Larreta "apelará" ahora para abrir 4.200 bares más y avanzar con aperturas

Política

Gana el ala "aperturista" en gabinete porteño, con presiones de los sectores económicos y, si los casos se mantienen "estables" aunque altos, seguirá plan integral de seis pasos.

El Gobierno porteño espera que los casos de contagios por coronavirus se mantengan estables -aún con más de 1.300 diarios- y así buscará acordar con el Gobierno nacional nuevas aperturas. Además, insistirá con que se revisen los vetos que le impuso la administración de Alberto Fernández para abrir escuelas por un lado y, por otro, para impedir que bares y restaurantes que no cuentan con permiso de uso de las veredas puedan solicitarlos. Son unos 4.200 locales gastronómicos los que estarían en esa situación, incluyendo también posibilidad de utilización de terrazas y patios para otorgar servicios en las mesas al aire libre.

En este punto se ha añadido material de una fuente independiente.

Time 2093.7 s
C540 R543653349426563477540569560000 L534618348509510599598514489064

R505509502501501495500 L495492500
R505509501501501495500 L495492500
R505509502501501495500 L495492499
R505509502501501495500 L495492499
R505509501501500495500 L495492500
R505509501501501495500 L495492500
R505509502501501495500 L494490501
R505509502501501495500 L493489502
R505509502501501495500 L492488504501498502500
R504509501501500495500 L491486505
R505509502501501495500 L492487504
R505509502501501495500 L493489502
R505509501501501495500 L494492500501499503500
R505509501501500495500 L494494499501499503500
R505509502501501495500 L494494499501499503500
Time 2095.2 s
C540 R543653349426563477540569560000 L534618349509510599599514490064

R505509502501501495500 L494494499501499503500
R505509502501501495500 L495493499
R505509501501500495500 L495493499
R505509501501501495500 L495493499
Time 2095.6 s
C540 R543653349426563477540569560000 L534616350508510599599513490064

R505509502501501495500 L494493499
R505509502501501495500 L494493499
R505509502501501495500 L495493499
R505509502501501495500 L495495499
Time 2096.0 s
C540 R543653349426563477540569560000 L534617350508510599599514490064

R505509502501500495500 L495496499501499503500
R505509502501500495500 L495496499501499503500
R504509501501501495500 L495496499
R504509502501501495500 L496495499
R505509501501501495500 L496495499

En el Gabinete porteño se impuso el ala “aperturista” para apurar la reactivación económica y recuperar recaudación.

A pesar de las dudas que genera la habilitación de mesas en bares y restaurantes sobre el impacto que tendrá en el aumento de contagios de coronavirus, el Gobierno porteño busca mantener su plan de flexibilización para llegar a una “nueva normalidad” en un par de meses. El fin de semana generó polémica ante el comportamiento en los bares que concentró también a jóvenes en los alrededores con dudoso cumplimiento de las reglas de distanciamiento. La modalidad provocó que se realizaran inclusive 12 clausuras de locales gastronómicos.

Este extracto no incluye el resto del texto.